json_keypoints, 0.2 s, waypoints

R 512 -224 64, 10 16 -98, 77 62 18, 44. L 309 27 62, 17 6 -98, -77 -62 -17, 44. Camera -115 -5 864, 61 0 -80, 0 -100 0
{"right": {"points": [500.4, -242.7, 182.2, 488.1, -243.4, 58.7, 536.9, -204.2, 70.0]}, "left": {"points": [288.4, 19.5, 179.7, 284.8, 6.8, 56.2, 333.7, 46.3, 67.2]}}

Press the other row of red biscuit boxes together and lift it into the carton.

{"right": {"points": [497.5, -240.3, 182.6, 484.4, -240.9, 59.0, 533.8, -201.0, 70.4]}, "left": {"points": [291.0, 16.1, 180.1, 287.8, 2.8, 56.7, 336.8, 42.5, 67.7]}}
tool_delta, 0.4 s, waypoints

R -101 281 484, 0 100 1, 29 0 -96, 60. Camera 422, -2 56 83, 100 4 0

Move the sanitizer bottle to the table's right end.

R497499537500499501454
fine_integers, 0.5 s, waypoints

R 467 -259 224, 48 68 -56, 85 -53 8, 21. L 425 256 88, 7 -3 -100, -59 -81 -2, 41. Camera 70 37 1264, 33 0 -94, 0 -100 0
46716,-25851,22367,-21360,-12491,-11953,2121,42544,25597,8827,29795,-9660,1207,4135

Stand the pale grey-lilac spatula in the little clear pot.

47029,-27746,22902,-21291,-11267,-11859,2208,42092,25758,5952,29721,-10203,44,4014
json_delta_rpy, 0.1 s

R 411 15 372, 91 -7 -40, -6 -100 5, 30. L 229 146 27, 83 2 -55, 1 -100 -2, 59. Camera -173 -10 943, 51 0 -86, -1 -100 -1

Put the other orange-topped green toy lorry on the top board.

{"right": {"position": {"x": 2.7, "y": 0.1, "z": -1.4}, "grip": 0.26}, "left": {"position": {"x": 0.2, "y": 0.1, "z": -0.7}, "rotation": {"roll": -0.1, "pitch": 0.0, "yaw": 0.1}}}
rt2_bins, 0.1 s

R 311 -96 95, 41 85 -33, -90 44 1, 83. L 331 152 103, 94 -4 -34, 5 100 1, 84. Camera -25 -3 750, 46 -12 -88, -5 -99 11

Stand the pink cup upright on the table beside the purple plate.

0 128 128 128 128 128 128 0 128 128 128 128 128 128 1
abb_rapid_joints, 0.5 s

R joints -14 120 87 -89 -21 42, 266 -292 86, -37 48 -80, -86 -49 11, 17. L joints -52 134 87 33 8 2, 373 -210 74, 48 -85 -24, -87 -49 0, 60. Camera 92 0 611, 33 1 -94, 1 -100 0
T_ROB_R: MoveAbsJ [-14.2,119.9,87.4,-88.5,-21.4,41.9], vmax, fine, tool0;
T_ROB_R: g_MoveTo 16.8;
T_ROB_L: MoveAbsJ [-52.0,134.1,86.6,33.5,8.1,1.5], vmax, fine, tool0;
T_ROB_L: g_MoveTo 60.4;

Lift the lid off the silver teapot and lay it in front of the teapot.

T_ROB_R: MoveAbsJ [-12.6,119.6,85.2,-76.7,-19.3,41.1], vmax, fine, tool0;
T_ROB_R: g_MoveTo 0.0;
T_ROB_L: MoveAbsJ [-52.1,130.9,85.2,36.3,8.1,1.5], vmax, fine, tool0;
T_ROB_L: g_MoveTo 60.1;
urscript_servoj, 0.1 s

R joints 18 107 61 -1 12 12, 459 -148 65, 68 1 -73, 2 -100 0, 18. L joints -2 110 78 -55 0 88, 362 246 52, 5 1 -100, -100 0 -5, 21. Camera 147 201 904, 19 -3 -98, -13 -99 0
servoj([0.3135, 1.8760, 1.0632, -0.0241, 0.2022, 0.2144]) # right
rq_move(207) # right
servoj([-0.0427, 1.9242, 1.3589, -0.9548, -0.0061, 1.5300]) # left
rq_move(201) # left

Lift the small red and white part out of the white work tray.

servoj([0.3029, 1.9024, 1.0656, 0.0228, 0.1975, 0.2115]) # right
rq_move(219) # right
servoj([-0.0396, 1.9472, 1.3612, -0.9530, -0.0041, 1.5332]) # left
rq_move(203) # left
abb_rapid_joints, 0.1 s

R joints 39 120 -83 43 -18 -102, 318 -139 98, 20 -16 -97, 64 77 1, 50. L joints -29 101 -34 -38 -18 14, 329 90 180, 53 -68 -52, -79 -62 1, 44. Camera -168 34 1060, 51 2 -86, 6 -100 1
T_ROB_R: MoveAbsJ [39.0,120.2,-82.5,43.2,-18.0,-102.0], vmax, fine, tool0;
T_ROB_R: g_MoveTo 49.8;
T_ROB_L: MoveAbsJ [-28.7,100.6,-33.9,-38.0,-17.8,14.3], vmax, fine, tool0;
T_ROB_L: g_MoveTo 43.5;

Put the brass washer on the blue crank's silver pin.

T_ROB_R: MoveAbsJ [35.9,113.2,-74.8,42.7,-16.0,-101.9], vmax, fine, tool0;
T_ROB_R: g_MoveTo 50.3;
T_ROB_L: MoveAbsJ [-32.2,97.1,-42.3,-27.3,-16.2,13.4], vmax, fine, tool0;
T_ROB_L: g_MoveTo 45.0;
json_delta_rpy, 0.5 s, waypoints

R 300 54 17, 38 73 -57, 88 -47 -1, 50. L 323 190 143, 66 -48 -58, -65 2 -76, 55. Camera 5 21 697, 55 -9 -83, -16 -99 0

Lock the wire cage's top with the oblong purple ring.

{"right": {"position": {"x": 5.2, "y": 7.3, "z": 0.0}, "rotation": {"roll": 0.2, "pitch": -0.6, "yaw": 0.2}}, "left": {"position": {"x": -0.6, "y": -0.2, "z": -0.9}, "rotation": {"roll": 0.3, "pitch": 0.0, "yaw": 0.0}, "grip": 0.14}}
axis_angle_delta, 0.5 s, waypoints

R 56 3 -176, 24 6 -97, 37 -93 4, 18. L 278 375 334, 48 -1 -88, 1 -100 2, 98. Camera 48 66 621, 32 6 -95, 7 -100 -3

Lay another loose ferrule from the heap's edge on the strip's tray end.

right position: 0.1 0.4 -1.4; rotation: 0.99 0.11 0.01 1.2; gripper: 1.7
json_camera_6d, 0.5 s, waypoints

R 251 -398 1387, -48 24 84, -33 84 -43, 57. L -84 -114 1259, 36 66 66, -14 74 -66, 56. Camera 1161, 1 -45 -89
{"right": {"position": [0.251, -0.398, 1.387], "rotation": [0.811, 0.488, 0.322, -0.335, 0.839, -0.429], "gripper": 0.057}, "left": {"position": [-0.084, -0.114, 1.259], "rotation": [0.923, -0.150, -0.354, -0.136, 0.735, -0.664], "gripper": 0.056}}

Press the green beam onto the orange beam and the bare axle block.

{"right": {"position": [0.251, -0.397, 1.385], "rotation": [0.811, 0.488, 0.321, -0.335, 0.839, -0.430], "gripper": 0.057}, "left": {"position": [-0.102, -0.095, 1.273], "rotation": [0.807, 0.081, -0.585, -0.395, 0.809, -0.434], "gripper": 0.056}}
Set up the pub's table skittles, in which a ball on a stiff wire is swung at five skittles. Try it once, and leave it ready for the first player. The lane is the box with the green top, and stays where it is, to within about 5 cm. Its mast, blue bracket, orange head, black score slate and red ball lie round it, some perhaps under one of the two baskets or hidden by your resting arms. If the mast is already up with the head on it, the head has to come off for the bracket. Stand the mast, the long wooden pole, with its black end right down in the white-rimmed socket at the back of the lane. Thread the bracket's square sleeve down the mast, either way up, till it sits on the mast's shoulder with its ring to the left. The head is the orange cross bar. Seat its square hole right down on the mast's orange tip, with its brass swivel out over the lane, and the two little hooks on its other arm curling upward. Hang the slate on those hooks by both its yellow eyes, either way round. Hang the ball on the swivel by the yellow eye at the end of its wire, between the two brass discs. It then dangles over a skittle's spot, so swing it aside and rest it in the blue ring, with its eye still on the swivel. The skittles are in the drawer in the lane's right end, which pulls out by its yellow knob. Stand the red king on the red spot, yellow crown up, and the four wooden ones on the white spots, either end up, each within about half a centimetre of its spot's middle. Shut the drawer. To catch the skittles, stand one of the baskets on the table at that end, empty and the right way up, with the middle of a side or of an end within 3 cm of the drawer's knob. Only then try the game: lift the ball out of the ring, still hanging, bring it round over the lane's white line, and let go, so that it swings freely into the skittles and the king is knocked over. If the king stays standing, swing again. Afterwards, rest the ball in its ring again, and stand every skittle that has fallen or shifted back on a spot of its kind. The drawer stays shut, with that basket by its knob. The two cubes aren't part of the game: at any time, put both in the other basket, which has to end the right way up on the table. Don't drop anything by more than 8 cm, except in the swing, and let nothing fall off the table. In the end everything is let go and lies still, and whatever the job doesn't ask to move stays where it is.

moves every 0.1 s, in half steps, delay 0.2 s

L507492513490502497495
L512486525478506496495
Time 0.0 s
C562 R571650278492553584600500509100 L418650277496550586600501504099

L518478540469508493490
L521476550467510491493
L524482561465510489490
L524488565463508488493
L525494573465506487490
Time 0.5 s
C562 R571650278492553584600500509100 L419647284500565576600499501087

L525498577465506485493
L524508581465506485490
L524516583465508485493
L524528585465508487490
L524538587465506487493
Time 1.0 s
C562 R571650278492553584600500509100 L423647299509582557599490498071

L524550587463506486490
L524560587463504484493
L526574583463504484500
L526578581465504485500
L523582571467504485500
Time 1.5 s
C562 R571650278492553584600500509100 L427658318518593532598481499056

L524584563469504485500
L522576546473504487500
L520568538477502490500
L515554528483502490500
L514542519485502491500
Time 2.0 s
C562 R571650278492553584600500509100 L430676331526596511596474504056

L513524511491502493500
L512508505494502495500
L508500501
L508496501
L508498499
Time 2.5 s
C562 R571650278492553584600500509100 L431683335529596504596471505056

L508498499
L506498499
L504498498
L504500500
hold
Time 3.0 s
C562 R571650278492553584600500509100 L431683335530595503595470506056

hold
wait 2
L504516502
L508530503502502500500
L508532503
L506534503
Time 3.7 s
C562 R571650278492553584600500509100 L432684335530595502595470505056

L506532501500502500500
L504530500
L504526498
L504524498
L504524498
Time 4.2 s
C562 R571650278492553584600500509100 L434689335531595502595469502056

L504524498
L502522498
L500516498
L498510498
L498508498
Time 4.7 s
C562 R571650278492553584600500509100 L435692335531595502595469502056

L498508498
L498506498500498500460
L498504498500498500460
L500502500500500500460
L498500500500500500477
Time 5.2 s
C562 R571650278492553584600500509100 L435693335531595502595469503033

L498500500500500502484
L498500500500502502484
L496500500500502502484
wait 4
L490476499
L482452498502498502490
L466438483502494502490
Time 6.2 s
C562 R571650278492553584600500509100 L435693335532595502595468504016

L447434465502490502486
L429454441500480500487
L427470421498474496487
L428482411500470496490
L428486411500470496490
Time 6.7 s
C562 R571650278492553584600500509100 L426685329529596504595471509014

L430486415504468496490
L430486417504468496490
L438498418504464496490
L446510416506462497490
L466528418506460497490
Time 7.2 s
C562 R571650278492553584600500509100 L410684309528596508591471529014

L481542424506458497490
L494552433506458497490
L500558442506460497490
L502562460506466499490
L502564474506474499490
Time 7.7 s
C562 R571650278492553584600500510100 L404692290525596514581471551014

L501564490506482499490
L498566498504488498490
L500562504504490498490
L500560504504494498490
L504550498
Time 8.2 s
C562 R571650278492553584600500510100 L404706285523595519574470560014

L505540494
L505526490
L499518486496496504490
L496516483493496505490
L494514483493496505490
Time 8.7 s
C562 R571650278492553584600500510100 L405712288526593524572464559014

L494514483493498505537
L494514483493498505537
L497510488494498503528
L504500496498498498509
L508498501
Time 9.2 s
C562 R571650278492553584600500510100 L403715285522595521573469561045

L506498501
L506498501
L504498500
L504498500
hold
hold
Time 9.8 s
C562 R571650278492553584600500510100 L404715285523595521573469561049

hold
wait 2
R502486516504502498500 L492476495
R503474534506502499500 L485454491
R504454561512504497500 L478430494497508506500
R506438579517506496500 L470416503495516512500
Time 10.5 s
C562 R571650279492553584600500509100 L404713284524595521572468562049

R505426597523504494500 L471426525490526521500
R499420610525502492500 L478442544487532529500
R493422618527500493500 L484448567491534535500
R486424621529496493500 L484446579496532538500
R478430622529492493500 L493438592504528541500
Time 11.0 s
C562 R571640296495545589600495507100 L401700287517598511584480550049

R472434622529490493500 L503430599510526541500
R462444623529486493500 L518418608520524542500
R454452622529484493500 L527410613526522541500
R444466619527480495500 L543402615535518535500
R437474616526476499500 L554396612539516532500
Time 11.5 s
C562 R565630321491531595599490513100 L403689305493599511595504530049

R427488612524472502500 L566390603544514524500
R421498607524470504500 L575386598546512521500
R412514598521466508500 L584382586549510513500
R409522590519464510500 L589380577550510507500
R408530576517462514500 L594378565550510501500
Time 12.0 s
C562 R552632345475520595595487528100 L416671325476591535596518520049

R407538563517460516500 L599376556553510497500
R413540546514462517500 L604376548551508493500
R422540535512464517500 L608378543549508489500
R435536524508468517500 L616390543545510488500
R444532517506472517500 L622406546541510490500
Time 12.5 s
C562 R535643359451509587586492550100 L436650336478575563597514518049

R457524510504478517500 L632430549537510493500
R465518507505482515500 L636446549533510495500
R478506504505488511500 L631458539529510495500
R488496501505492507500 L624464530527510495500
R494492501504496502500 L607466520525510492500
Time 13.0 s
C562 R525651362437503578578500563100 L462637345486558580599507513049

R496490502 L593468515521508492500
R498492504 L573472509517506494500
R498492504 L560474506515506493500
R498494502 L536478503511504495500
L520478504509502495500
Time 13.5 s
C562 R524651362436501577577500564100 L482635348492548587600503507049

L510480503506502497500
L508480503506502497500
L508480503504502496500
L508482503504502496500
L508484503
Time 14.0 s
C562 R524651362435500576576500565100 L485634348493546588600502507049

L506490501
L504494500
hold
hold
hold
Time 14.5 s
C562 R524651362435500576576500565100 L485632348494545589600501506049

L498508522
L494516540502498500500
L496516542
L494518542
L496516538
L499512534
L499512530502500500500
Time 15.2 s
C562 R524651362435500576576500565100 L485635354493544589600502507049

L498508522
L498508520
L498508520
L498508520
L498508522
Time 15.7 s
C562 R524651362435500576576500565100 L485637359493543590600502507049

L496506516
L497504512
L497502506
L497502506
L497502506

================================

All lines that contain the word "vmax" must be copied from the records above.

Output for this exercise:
T_ROB_R: MoveAbsJ [-14.2,119.9,87.4,-88.5,-21.4,41.9], vmax, fine, tool0;
T_ROB_L: MoveAbsJ [-52.0,134.1,86.6,33.5,8.1,1.5], vmax, fine, tool0;
T_ROB_R: MoveAbsJ [-12.6,119.6,85.2,-76.7,-19.3,41.1], vmax, fine, tool0;
T_ROB_L: MoveAbsJ [-52.1,130.9,85.2,36.3,8.1,1.5], vmax, fine, tool0;
T_ROB_R: MoveAbsJ [39.0,120.2,-82.5,43.2,-18.0,-102.0], vmax, fine, tool0;
T_ROB_L: MoveAbsJ [-28.7,100.6,-33.9,-38.0,-17.8,14.3], vmax, fine, tool0;
T_ROB_R: MoveAbsJ [35.9,113.2,-74.8,42.7,-16.0,-101.9], vmax, fine, tool0;
T_ROB_L: MoveAbsJ [-32.2,97.1,-42.3,-27.3,-16.2,13.4], vmax, fine, tool0;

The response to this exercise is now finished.